By Bill Powell
Why Chanos has a right to be worried
Housing prices are down in major cities while supply is growing: New residential real estate investment alone accounted for 14% of China’s GDP in 2009, and housing prices have started to come down, though the overall supply is still growing sharply in 2010. Even Goldman Sachs forecasts a 10% to 20% housing price decline between now and the end of 2011.
Bank lending in China over the past two years has exploded: Lending is up 95% year over year in 2009 vs. 2008, and up another 60% through the third quarter of 2010. And off-the-books bank lending to local government finance companies might have been as much as $1.6 trillion from 2004 to 2009.
Overall, China’s an economy on steroids: Fully 66% of GDP is accounted for by fixed-asset investment — an unsustainably high figure.
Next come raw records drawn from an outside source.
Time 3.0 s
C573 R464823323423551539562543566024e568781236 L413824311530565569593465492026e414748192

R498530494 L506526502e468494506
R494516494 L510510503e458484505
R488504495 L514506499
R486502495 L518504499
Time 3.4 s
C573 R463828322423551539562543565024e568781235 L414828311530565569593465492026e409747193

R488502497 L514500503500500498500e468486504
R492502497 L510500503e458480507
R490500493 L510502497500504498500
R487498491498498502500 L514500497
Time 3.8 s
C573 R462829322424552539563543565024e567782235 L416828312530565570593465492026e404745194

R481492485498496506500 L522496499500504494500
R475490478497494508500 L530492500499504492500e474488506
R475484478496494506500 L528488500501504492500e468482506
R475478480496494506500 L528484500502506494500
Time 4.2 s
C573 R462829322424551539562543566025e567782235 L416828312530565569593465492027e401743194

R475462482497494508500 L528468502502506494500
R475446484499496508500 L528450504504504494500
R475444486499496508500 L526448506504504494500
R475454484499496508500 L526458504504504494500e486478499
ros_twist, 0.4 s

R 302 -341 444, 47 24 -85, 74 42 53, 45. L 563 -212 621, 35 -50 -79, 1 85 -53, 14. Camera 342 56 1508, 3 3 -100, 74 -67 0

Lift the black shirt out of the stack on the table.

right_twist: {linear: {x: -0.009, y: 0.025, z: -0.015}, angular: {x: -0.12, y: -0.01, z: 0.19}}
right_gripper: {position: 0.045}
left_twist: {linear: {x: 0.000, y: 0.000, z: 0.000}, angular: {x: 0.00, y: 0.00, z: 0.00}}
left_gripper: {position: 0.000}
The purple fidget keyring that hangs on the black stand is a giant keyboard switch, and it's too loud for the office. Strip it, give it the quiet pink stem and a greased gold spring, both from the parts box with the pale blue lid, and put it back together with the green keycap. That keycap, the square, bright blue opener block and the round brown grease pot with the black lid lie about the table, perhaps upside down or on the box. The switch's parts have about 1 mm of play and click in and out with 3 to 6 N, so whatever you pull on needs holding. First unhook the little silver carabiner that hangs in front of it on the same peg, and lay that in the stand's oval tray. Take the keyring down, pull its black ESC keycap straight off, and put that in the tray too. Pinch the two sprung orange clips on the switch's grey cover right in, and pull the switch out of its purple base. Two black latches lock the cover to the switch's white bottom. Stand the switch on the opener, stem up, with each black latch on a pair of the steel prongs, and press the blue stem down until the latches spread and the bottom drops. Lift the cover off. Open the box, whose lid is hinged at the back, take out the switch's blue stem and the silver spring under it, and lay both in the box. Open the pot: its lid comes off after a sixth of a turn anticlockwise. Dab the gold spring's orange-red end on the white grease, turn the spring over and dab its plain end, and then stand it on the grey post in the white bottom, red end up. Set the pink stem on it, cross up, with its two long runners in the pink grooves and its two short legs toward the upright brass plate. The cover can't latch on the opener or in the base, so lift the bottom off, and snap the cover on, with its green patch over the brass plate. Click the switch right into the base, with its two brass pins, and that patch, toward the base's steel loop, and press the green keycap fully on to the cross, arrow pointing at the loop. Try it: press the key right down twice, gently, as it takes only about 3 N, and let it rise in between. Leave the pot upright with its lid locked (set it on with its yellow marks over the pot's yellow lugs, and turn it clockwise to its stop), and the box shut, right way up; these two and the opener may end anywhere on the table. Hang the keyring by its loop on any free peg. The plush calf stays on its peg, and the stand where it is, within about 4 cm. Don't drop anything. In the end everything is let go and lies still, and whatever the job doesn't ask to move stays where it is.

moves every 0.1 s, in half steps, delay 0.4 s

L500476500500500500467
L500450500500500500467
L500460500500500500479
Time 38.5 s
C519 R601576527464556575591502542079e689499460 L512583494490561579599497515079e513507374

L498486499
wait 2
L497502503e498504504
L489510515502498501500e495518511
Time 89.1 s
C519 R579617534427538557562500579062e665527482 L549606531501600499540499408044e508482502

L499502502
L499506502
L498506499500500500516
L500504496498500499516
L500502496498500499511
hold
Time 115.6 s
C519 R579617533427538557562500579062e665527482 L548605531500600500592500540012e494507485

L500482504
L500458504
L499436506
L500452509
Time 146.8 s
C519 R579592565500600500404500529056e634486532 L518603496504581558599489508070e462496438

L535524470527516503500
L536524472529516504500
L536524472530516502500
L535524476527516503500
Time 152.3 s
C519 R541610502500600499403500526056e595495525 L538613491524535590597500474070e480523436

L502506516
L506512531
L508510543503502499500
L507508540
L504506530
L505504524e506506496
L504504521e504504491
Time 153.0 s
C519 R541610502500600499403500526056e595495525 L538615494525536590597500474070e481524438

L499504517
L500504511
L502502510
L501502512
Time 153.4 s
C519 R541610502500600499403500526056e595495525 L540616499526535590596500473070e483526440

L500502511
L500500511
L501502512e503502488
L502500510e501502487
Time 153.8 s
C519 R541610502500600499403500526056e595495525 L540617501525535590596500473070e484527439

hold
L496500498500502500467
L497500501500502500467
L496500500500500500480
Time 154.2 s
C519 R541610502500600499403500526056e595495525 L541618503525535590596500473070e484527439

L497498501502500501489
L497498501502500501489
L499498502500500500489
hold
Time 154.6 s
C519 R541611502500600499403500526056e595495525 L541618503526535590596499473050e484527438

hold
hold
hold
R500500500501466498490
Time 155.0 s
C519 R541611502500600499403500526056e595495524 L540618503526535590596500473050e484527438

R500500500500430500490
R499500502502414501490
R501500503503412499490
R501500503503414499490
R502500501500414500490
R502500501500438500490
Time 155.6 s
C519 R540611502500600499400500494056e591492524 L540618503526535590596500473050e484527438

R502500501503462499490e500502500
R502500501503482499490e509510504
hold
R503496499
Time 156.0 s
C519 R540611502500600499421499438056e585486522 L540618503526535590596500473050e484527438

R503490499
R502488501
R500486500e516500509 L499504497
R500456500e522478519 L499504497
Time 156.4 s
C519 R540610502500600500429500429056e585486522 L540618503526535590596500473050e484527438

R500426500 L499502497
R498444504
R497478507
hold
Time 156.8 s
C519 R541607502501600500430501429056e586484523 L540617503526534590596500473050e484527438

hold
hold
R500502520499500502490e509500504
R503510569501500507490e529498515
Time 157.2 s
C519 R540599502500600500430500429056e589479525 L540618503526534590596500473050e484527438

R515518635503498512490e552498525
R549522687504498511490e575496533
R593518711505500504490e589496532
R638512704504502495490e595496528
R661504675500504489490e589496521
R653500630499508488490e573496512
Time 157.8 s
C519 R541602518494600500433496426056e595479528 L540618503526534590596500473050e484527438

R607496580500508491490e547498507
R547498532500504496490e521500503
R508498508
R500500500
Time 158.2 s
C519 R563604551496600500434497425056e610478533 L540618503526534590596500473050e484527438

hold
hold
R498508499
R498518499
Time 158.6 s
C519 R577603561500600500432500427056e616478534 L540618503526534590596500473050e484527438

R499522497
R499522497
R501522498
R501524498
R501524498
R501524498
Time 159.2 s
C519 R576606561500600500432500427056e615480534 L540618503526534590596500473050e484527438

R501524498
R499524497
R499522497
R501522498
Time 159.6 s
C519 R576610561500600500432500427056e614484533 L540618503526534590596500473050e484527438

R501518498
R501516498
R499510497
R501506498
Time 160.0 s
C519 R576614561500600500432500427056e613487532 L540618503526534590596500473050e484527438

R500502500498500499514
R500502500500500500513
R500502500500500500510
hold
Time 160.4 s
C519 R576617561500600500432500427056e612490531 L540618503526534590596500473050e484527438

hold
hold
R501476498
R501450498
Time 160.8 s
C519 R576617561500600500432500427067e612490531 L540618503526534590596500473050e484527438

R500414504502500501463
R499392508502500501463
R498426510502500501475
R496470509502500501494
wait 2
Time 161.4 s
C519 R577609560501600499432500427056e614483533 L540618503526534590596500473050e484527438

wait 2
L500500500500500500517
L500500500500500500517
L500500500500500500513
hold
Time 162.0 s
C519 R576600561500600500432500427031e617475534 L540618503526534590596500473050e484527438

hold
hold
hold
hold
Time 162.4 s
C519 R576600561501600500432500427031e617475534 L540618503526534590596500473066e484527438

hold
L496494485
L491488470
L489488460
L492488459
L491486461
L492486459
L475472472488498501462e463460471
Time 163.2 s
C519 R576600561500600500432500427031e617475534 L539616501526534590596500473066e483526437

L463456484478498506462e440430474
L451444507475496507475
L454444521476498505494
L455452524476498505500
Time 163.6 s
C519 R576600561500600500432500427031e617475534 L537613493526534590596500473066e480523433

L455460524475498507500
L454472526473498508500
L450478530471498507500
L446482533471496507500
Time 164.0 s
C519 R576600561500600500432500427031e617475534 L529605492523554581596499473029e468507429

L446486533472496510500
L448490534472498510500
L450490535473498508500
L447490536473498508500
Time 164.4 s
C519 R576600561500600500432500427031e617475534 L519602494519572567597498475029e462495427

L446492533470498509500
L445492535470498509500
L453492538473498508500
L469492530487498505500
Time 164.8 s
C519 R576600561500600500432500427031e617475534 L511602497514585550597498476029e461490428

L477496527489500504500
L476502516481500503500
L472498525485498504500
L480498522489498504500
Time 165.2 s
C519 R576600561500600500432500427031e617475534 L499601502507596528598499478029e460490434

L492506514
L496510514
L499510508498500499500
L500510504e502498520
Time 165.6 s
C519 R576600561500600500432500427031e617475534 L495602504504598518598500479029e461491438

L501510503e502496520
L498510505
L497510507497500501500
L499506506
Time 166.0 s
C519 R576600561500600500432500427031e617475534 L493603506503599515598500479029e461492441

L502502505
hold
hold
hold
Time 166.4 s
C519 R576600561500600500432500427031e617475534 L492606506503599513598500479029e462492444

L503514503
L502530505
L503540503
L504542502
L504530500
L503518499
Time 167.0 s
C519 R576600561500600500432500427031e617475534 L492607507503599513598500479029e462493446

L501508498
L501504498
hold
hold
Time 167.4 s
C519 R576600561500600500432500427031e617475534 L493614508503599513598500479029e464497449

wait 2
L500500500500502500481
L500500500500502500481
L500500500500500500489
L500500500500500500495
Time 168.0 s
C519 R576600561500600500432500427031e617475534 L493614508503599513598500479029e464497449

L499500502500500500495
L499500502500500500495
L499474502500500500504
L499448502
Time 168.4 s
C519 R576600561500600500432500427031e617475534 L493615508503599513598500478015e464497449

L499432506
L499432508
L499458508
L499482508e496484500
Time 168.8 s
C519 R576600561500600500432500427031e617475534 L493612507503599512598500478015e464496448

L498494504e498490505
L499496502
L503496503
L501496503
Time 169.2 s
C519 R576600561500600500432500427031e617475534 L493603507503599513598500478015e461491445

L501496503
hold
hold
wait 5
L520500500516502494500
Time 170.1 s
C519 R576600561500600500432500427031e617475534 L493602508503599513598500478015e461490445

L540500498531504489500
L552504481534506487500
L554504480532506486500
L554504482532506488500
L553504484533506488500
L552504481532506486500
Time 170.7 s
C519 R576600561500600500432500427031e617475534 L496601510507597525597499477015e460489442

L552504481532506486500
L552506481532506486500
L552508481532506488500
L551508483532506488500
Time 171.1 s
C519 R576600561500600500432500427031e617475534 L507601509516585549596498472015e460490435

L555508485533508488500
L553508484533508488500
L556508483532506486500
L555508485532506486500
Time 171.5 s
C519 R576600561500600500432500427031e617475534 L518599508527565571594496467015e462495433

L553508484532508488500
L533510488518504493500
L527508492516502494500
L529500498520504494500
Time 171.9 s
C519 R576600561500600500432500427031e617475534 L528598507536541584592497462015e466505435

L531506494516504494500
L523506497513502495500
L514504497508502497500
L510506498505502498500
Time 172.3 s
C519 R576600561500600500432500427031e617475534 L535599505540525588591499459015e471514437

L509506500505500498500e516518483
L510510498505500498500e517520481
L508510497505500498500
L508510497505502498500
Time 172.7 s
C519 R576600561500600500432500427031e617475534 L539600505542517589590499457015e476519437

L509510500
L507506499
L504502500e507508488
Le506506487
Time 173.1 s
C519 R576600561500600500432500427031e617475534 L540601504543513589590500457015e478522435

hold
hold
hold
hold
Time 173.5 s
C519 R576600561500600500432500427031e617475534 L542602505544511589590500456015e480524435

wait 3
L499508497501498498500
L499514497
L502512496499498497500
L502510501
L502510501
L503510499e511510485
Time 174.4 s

Why Chanos may be off the mark
Housing prices are growing but still affordable in smaller cities: Prices have come down a bit in the largest four cities, but in smaller cities, where most of China lives, housing prices are 70% below those in Shanghai or Beijing, are growing moderately, and thus are still affordable.
Leverage in China’s financial sector, particularly in housing finance, is low: Only 40% of all housing purchases are mortgage-financed. The rest are paid for in cash. Mortgage debt as a share of GDP is only 14%, compared with 79% in the U.S. at its peak in 2007.
Personal income growth is still rising, and so is productivity: Real urban disposable income has risen by 7% a year since 2000, and rose 7.5% in the first half of 2010. Real output per worker is increasing by 10% to 12% a year, according to the World Bank.